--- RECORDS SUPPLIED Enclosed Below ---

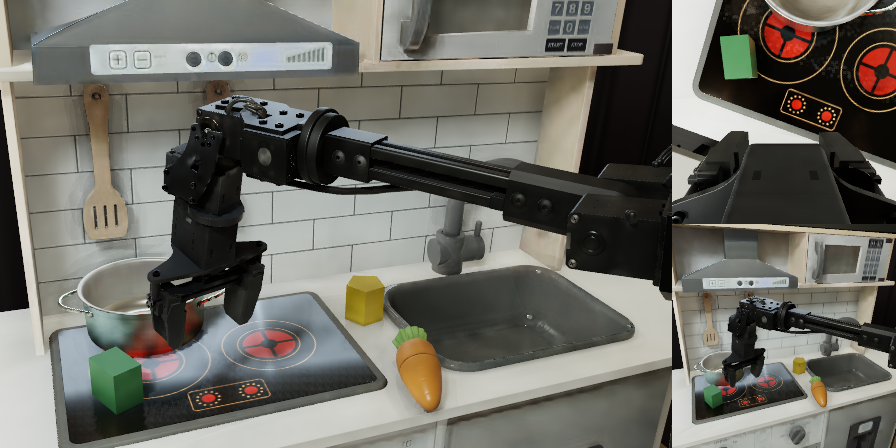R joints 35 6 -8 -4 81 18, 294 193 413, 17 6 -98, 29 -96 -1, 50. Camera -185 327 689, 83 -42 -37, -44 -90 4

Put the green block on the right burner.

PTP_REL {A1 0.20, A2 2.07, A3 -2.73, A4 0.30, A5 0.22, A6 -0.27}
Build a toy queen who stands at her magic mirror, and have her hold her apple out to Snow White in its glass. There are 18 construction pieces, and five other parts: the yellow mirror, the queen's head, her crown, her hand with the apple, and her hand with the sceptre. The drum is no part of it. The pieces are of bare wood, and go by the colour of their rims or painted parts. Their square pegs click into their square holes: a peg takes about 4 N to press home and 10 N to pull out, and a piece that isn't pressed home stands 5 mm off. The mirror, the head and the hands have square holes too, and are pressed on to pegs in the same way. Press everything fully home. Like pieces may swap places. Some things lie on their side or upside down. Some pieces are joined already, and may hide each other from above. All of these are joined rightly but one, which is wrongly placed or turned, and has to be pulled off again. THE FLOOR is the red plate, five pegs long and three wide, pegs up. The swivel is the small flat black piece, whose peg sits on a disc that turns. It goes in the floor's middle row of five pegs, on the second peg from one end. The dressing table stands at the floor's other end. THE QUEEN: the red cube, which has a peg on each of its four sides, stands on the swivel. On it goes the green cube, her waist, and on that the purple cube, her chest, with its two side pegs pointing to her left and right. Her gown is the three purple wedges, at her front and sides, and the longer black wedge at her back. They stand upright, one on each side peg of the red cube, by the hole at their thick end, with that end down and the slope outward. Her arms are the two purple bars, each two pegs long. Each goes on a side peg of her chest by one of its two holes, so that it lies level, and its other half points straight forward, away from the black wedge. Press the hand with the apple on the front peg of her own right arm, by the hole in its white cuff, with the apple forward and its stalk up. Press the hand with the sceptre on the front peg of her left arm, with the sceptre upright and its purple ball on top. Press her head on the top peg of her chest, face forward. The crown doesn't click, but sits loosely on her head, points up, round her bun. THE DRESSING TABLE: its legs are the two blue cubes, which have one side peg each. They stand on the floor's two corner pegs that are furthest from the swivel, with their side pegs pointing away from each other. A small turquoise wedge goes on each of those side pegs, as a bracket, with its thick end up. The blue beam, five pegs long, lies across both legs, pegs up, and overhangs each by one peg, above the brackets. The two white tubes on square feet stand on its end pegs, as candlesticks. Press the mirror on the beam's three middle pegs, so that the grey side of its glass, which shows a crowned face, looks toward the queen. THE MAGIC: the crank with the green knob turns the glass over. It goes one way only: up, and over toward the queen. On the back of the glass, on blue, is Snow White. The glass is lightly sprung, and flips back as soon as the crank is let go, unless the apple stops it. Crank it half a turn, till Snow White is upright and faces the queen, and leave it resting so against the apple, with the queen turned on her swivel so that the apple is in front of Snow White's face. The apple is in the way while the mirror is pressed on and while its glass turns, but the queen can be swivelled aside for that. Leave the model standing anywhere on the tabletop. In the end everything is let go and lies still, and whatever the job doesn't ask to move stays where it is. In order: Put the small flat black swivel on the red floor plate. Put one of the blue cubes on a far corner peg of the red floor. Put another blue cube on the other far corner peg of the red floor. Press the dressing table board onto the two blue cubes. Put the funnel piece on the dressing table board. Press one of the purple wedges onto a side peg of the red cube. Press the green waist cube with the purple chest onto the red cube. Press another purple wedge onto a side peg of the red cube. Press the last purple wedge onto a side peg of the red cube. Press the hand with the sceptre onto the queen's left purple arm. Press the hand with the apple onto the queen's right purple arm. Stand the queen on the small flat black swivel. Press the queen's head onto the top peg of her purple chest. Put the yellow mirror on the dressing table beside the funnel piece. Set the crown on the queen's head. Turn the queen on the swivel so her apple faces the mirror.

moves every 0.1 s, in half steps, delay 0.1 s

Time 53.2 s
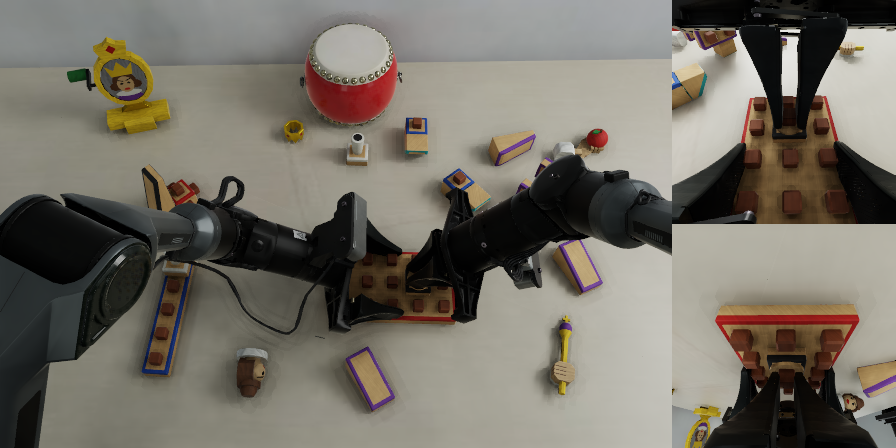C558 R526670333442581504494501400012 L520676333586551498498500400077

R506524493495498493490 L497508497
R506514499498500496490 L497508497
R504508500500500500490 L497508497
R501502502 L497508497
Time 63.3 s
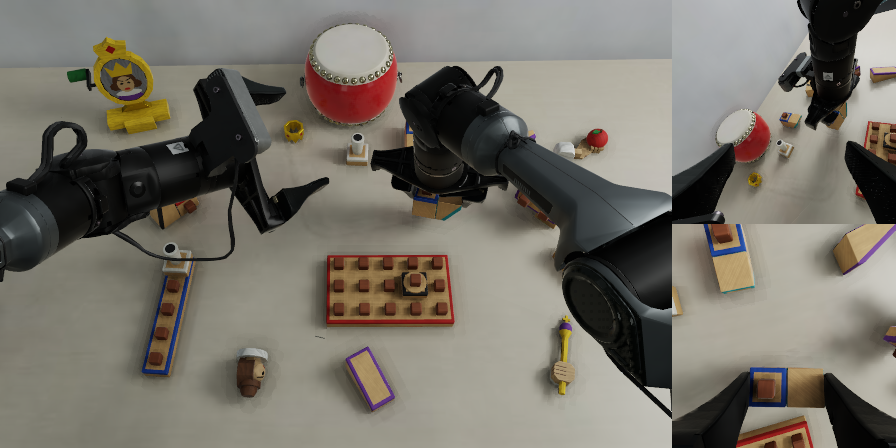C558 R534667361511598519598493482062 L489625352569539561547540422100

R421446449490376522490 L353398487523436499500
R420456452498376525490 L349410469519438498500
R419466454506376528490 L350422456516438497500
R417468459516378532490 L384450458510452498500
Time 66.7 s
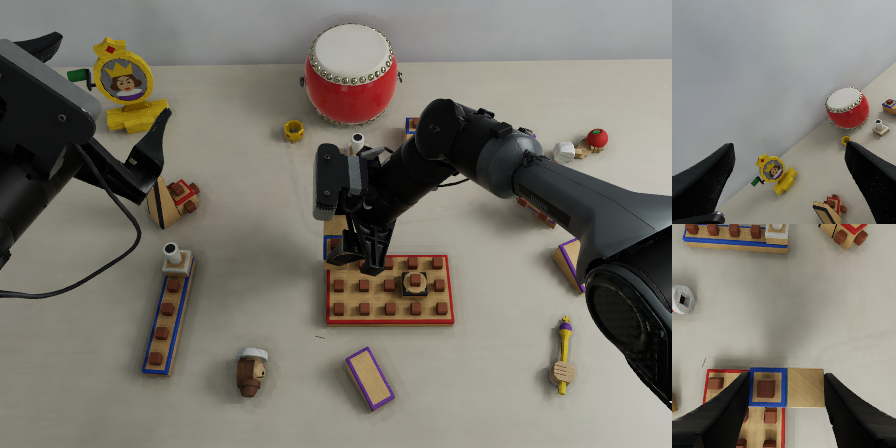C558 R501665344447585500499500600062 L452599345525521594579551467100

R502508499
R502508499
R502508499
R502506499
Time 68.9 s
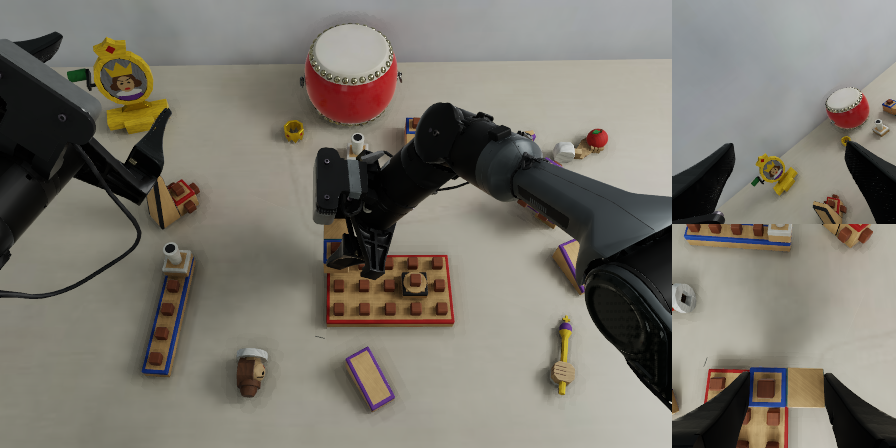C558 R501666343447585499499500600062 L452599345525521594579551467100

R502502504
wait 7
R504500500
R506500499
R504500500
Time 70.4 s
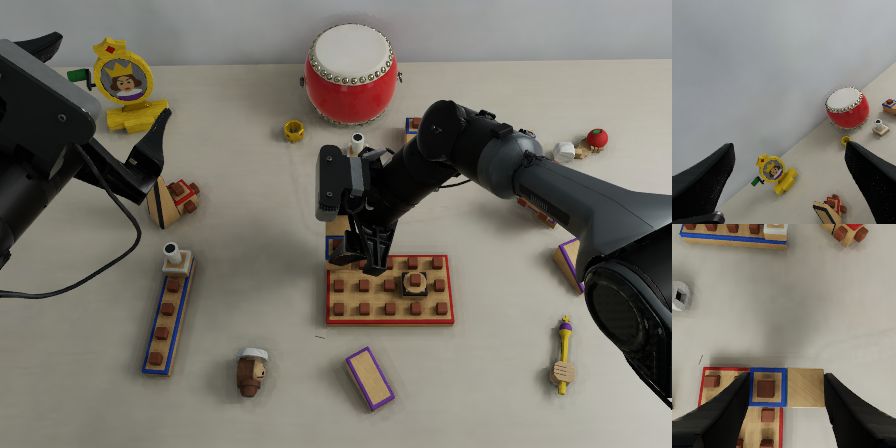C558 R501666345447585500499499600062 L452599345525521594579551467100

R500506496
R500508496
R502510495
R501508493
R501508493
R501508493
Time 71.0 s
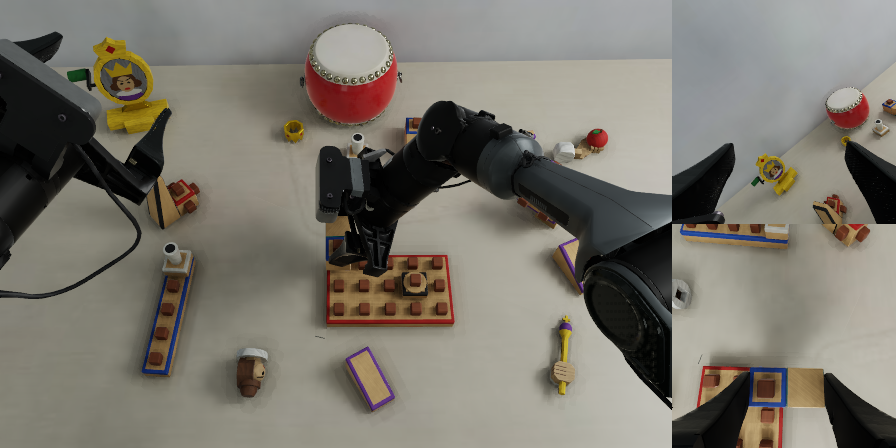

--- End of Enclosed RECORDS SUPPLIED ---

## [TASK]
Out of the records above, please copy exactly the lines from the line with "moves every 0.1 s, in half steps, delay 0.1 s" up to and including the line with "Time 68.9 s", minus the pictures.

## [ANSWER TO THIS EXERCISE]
moves every 0.1 s, in half steps, delay 0.1 s

Time 53.2 s
C558 R526670333442581504494501400012 L520676333586551498498500400077

R506524493495498493490 L497508497
R506514499498500496490 L497508497
R504508500500500500490 L497508497
R501502502 L497508497
Time 63.3 s
C558 R534667361511598519598493482062 L489625352569539561547540422100

R421446449490376522490 L353398487523436499500
R420456452498376525490 L349410469519438498500
R419466454506376528490 L350422456516438497500
R417468459516378532490 L384450458510452498500
Time 66.7 s
C558 R501665344447585500499500600062 L452599345525521594579551467100

R502508499
R502508499
R502508499
R502506499
Time 68.9 s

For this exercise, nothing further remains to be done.